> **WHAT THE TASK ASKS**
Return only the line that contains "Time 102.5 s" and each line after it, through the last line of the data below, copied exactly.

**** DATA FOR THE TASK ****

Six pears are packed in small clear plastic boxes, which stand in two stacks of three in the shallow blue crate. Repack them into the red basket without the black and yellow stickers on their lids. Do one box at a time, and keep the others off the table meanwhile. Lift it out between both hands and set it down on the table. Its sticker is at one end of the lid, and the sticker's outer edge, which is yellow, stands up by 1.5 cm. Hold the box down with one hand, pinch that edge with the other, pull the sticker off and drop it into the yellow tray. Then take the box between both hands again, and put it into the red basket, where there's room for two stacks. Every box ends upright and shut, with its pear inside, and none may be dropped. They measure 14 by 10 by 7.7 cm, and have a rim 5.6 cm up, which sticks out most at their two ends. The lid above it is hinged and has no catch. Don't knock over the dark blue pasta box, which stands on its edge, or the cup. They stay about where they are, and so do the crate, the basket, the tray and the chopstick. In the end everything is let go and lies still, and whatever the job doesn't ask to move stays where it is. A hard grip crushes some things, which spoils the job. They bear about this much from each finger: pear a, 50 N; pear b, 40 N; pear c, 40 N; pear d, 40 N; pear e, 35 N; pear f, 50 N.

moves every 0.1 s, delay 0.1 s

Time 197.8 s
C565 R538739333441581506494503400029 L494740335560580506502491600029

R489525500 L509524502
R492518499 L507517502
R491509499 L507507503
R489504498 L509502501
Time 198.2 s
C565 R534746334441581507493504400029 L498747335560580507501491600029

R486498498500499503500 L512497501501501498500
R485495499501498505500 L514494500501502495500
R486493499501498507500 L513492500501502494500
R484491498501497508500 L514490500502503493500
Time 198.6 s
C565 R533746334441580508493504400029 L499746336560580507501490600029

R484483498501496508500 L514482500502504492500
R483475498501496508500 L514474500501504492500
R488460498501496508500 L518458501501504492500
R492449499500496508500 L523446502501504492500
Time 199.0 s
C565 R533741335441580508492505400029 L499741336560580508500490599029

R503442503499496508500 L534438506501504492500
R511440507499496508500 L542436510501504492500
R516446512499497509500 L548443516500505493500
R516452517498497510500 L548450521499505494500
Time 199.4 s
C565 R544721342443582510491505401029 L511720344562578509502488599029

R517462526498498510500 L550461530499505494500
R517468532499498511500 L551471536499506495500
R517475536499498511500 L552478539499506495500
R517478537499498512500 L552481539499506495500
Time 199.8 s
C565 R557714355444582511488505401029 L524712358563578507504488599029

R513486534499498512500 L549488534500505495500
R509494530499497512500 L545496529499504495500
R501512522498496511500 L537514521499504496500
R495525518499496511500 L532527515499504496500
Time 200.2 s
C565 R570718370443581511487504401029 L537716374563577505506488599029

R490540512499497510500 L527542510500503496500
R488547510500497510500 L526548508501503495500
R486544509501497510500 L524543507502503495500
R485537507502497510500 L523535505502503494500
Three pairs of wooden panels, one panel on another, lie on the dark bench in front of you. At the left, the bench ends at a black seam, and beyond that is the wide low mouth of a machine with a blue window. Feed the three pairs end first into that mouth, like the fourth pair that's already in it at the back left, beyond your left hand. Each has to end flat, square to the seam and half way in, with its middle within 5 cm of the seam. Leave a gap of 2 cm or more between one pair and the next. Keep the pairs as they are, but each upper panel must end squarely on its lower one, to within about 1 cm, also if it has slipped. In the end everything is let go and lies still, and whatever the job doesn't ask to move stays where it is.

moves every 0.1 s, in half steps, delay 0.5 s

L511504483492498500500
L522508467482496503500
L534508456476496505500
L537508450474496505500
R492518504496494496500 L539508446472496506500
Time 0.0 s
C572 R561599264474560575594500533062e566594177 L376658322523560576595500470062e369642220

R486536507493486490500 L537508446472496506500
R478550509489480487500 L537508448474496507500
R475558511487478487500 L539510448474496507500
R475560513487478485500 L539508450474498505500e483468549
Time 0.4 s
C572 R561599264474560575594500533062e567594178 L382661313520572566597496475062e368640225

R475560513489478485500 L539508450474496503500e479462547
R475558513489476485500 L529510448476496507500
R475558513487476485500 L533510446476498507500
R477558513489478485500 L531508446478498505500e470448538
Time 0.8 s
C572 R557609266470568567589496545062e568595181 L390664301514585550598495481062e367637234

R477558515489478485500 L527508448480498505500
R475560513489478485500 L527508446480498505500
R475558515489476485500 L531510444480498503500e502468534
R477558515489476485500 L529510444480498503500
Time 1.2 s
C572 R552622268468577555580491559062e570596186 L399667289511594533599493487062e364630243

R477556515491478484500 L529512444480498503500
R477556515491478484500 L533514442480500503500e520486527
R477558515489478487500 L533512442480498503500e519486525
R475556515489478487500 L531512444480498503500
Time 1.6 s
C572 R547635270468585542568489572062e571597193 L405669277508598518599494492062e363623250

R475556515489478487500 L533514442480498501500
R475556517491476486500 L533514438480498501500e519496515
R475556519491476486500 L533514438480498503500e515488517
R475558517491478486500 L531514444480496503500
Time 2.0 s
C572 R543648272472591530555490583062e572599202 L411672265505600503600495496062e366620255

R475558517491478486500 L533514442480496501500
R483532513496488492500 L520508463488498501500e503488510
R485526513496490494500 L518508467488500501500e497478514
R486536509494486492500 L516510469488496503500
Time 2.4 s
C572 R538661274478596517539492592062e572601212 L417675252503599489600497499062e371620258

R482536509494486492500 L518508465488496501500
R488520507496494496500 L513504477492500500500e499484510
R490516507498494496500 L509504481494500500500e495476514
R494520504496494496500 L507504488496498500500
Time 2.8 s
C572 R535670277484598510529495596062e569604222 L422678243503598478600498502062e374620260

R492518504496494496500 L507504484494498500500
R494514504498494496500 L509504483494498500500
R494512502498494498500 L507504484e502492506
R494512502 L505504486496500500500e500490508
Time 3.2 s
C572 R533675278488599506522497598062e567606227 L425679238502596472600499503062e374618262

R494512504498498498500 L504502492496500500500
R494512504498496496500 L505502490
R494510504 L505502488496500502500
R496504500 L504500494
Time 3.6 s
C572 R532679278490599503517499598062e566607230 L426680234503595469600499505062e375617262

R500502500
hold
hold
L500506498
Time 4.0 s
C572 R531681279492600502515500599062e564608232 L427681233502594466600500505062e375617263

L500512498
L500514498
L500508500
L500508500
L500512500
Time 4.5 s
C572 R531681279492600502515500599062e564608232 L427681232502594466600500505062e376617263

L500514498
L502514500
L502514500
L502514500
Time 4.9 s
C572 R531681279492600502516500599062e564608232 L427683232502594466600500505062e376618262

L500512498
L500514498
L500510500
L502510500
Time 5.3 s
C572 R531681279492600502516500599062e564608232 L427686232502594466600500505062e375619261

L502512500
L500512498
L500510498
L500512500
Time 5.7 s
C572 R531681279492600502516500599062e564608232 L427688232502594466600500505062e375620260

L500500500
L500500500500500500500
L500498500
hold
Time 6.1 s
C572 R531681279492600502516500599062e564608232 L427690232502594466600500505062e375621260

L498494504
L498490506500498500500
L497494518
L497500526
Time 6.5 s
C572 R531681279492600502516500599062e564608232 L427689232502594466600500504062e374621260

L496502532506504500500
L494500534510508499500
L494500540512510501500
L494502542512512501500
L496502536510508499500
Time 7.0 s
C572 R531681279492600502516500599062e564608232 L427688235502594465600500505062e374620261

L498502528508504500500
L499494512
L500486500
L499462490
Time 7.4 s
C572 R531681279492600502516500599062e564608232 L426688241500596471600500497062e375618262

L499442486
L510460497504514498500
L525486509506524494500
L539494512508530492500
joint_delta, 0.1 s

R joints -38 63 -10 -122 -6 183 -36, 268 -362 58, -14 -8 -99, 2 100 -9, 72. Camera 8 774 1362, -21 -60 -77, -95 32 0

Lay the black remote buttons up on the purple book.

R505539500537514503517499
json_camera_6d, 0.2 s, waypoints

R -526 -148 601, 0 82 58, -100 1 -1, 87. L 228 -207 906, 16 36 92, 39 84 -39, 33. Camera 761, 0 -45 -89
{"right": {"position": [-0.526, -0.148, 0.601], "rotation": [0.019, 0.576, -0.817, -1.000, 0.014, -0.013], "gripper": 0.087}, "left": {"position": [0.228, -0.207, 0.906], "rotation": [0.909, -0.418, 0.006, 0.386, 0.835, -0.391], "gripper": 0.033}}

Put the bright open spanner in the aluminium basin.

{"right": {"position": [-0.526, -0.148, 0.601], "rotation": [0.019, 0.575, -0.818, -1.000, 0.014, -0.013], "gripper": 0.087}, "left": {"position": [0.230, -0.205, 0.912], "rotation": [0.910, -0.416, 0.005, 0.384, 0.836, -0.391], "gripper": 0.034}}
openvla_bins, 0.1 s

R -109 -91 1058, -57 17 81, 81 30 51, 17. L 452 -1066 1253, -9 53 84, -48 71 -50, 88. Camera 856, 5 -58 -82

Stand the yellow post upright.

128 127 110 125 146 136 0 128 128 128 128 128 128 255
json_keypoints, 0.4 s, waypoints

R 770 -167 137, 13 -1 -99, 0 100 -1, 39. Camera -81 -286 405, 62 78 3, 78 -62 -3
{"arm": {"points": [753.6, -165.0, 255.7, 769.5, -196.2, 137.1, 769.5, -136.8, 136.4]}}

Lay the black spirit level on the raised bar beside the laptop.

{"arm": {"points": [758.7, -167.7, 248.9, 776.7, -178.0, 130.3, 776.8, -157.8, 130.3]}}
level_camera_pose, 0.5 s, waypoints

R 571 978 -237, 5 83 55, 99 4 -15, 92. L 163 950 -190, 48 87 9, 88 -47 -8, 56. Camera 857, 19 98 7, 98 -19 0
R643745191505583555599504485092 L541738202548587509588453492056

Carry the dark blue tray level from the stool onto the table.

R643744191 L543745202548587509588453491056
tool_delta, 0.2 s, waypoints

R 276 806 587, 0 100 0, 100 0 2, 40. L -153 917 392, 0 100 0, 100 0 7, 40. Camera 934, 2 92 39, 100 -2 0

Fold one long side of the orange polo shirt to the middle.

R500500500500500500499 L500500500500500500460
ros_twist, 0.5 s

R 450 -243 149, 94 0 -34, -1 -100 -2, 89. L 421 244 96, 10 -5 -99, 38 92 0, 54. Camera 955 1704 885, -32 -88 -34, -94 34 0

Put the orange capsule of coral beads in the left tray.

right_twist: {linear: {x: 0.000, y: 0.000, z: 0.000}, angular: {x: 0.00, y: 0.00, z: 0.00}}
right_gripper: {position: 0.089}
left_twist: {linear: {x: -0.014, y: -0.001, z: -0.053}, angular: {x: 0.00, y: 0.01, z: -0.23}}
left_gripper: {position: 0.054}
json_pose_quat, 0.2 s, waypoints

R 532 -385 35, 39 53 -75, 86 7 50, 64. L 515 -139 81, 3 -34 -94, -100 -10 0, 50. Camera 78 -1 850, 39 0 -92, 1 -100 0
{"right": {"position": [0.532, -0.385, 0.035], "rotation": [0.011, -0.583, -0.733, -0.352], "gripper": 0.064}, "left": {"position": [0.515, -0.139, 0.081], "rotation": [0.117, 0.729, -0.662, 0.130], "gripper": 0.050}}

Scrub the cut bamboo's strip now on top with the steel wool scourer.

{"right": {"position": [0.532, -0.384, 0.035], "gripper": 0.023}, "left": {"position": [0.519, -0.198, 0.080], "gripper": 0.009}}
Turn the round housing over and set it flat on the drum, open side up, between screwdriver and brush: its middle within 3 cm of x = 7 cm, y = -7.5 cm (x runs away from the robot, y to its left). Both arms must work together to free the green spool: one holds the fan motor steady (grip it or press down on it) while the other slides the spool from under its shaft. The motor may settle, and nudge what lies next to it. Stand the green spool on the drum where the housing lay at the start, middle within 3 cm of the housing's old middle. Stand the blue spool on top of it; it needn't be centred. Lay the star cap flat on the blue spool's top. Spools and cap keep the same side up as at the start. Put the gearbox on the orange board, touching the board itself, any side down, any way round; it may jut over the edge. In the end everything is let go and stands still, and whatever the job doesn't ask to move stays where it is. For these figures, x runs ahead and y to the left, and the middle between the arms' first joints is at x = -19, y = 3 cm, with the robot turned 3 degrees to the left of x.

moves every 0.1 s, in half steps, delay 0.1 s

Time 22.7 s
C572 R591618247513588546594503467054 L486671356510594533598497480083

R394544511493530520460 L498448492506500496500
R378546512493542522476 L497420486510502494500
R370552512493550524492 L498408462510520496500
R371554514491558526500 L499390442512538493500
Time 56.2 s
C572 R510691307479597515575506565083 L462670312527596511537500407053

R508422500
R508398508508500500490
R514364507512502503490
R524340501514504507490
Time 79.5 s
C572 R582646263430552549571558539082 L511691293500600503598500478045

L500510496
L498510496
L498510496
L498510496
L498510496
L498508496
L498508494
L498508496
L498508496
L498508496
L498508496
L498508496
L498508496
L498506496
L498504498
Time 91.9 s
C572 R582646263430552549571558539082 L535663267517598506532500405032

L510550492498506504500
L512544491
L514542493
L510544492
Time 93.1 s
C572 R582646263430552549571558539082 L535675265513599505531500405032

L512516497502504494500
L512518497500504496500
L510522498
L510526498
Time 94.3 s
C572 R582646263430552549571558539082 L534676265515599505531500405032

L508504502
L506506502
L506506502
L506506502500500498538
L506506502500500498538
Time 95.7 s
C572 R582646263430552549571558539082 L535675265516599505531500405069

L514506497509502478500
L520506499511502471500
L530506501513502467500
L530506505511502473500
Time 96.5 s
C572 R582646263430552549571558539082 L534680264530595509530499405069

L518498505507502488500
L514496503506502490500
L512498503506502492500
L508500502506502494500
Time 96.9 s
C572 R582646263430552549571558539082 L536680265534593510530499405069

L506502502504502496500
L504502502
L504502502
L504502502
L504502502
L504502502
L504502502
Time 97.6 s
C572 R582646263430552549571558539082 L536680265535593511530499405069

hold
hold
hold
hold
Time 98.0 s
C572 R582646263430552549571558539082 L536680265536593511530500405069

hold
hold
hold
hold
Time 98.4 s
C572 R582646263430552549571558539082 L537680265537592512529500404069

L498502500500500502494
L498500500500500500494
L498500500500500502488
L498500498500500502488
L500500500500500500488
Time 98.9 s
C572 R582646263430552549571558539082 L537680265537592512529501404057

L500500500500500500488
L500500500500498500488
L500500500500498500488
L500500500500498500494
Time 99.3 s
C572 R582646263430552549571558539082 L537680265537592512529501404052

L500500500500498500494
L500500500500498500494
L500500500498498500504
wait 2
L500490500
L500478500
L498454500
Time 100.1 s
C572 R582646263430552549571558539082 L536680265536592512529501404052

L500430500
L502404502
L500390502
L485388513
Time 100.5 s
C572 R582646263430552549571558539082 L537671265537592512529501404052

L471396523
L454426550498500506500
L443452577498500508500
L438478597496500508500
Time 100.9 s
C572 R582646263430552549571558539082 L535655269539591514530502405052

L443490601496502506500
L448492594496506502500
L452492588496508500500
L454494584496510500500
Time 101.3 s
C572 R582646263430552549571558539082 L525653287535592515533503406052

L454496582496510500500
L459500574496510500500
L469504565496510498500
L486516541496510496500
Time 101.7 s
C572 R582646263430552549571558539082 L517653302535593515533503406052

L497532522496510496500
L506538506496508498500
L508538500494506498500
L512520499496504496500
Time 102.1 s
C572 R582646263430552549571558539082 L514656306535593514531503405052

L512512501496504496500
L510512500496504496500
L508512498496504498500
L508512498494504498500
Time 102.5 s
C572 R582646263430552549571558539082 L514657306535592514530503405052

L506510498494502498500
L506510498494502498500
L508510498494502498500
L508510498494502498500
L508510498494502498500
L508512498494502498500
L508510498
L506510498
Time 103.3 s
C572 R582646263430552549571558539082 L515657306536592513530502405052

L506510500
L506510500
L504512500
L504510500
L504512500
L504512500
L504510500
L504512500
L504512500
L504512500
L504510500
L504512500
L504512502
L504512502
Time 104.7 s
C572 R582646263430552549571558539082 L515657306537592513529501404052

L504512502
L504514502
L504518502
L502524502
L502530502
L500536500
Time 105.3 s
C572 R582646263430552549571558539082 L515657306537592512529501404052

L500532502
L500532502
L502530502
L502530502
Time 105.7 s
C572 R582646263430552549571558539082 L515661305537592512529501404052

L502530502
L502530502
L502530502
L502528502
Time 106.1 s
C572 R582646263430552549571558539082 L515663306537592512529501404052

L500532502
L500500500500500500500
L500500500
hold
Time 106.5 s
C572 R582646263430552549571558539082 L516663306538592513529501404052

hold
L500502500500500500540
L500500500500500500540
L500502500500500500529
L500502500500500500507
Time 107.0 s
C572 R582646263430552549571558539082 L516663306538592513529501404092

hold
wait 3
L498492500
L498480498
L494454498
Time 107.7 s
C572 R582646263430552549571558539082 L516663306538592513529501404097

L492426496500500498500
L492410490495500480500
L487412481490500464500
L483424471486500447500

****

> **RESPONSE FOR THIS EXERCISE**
Time 102.5 s
C572 R582646263430552549571558539082 L514657306535592514530503405052

L506510498494502498500
L506510498494502498500
L508510498494502498500
L508510498494502498500
L508510498494502498500
L508512498494502498500
L508510498
L506510498
Time 103.3 s
C572 R582646263430552549571558539082 L515657306536592513530502405052

L506510500
L506510500
L504512500
L504510500
L504512500
L504512500
L504510500
L504512500
L504512500
L504512500
L504510500
L504512500
L504512502
L504512502
Time 104.7 s
C572 R582646263430552549571558539082 L515657306537592513529501404052

L504512502
L504514502
L504518502
L502524502
L502530502
L500536500
Time 105.3 s
C572 R582646263430552549571558539082 L515657306537592512529501404052

L500532502
L500532502
L502530502
L502530502
Time 105.7 s
C572 R582646263430552549571558539082 L515661305537592512529501404052

L502530502
L502530502
L502530502
L502528502
Time 106.1 s
C572 R582646263430552549571558539082 L515663306537592512529501404052

L500532502
L500500500500500500500
L500500500
hold
Time 106.5 s
C572 R582646263430552549571558539082 L516663306538592513529501404052

hold
L500502500500500500540
L500500500500500500540
L500502500500500500529
L500502500500500500507
Time 107.0 s
C572 R582646263430552549571558539082 L516663306538592513529501404092

hold
wait 3
L498492500
L498480498
L494454498
Time 107.7 s
C572 R582646263430552549571558539082 L516663306538592513529501404097

L492426496500500498500
L492410490495500480500
L487412481490500464500
L483424471486500447500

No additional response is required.